There are no clear issues for M to proactively tackle, but they will need to carefully consider Dr. Hi's employment if contacted by Q. If contacted by Q before Dr. Hi's start date, the prudent decision would be to delay his start date until the completion of the investigation.
Dr. Hi
Issue #1: Criminal Assault/Harassment
If the allegations are true, Dr. Hi has likely committed criminal assault through his actions towards Ursula and should retain criminal counsel once made aware of the investigation.
If the allegations are false, Dr Hi should document any evidence that would disprove these harassment allegations, including identifying any witnesses that contest these allegations.
Issue #2: Civil Assault/Harassment
If the allegations are true, Dr. Hi likely has tort liability for intentional infliction of emotional distress, negligent infliction of emotional distress, assault, battery, defamation, and invasion of privacy and could be subject to significant penalties. He should seek counsel once made aware of the investigation.
Issue #3: Larceny/Expense Report Fraud
If Dr. Hi, did use an expense report to get M to pay for his personal travel expenses to Colorado (possibility to visit M), he has committed a felony. He should retain criminal counsel.
If Dr. Hi was expensing business related transactions, he should document any evidence in terms of business needs to support travel and expenses to Boulder for the last year;
Issue #4: Noncompetition Agreement
If found to be a valid agreement, Dr. Hi could be in violation of his noncompetition agreement with Q. Given the difficulty of enforcement of these agreements in Massachusetts and the serious other issues Dr. Hi is facing, giving attention to the non-competition should be a low priority.
Issue # 5: Employee Misconduct/Larceny
If the contract is found to be for personal gain, Dr. Hi could be found in violation of Q's Company Code of Conduct and Ethics and violation for general business ethics with having a conflict of interest. If the contract was in fact for Q related business, Dr. Hi should document any evidence to support business reasons for the agreement.
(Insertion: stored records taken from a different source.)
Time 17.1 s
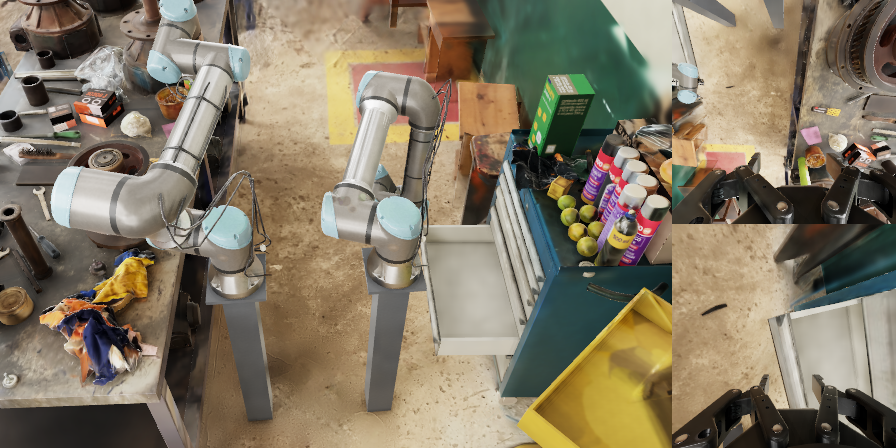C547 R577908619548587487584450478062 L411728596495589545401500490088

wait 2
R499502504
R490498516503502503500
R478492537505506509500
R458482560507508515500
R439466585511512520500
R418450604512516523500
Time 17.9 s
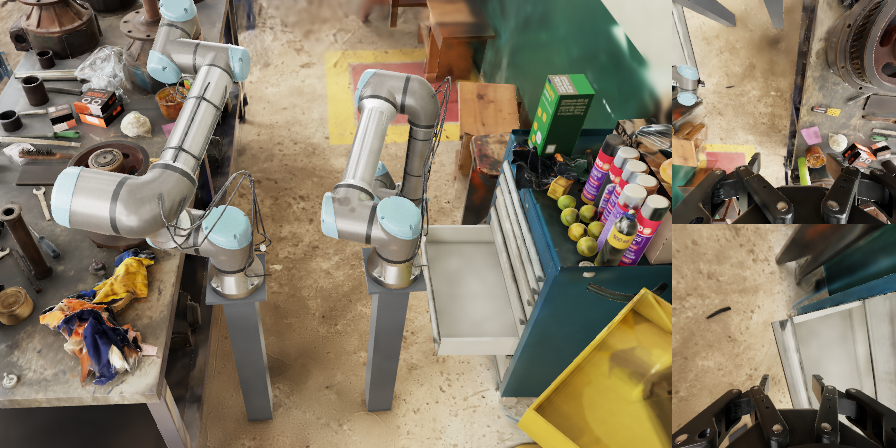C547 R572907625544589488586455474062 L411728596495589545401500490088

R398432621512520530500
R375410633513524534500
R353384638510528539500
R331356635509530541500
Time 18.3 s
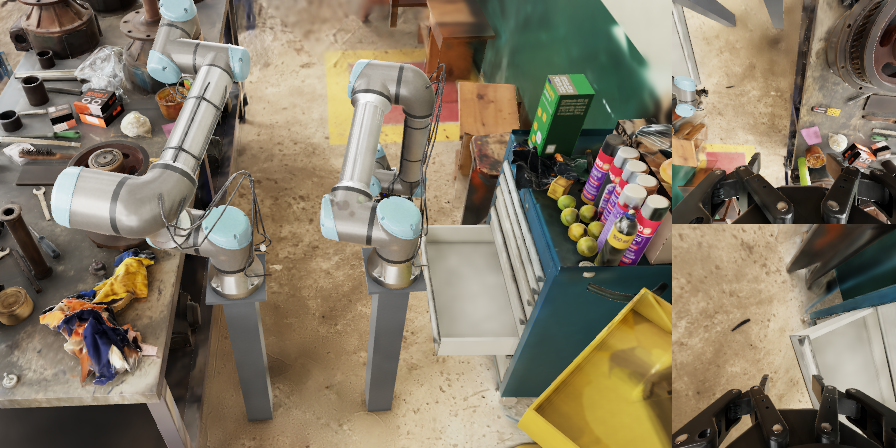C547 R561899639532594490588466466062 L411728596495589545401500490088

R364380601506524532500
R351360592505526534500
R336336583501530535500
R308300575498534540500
Documentation should include any link to ongoing project, research plan or business plan that Q has authorized either in the preconcept or development phases of a project's life cycle.
If the payments to the software company were found to be for personal gain, Dr. Hi would have committed a felony for authorizing payments up to $200,000. Dr. Hi should retain criminal counsel. If the contract and payments were legitimate, Dr. Hi should document any evidence to support authorized payments to the software vendor such as detailed project plans and evidence of meeting deliverables which may be found in parol evidence that has not been documented in the original agreement.
Ursula
Issue #1: Failure to File Timely Sexual Harassment Claim to Employer
Ursula's complaint to Human Resources about Hi's alleged behavior appears to be delayed. The harassment by Hi has allegedly been going on for some period of time. Although not easy given the context of the situation in its entirety, timely reporting is necessary if Ursula desires to file a federal or state agency harassment claim. Ursula should continue consulting her attorney for legal advice on the next steps. Ursula's immediate response will depend on Q's actions following her complaint to the company and any supporting documentation that can be provided. If the company's response is not adequate, Ursula's options may be limited depending on when the last alleged sexual harassment act took place.
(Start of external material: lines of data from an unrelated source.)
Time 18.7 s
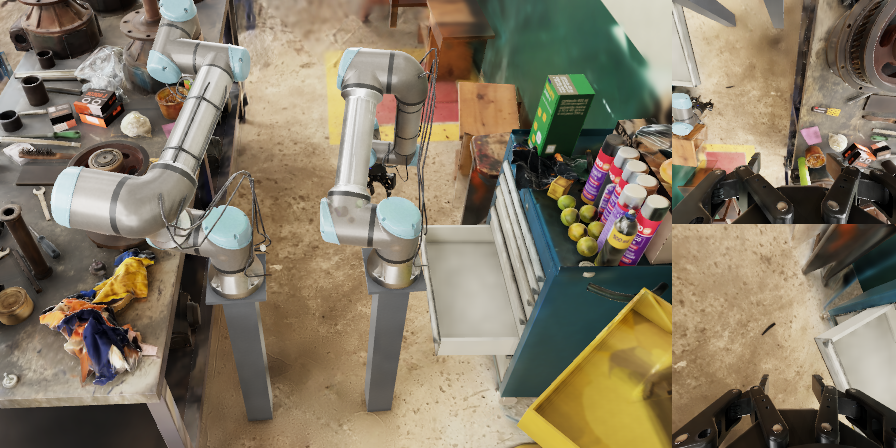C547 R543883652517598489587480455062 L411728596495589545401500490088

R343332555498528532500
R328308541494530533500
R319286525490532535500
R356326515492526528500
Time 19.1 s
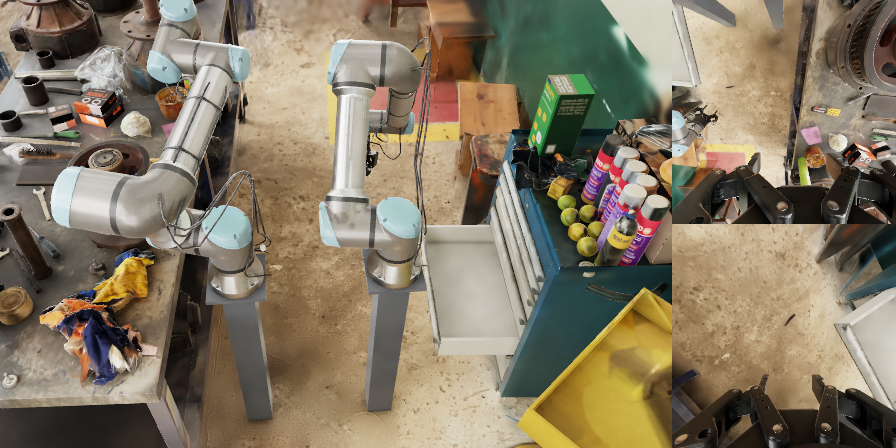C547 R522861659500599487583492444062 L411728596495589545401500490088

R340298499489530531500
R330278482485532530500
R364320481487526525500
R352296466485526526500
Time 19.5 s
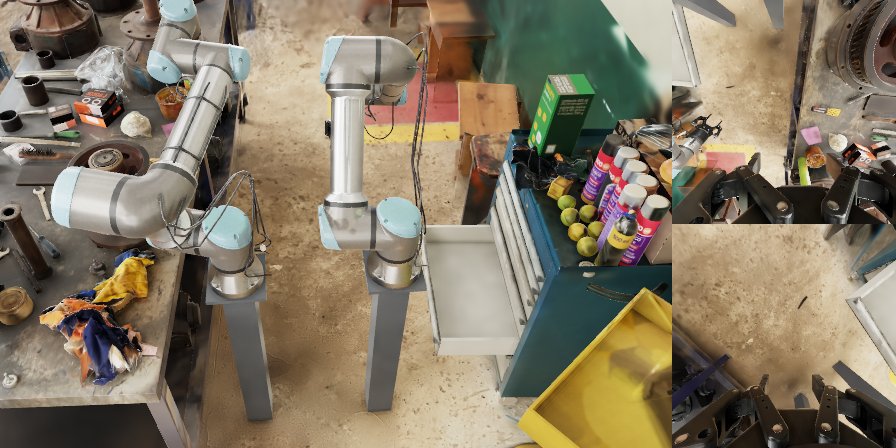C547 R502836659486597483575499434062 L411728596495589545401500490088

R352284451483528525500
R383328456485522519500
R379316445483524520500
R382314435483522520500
Issue #2: Failure to File Timely Federal/State Agency Harassment Claim
If Ursula has been subjected to discriminatory harssment, she may file a complaint with the United States Equal Opportunity Commision ("EEOC") and/or the Massachusetts Commision Against Discrimination ("MCAD").
The EEOC requires an individual to file a claim within 180 days of the last incident of harassment. State laws may override the EEOC's rule and extend the statute of limitations to 300 days from the last incident of harassment. MCAD requires an individual to file a claim within 300 days of the last incident of harassment. The last incident of harassment will determine what options Ursula has at the federal and state level. It is important Ursuala keep legal counsel and allow them to begin their fact finding process as they investigate the matter.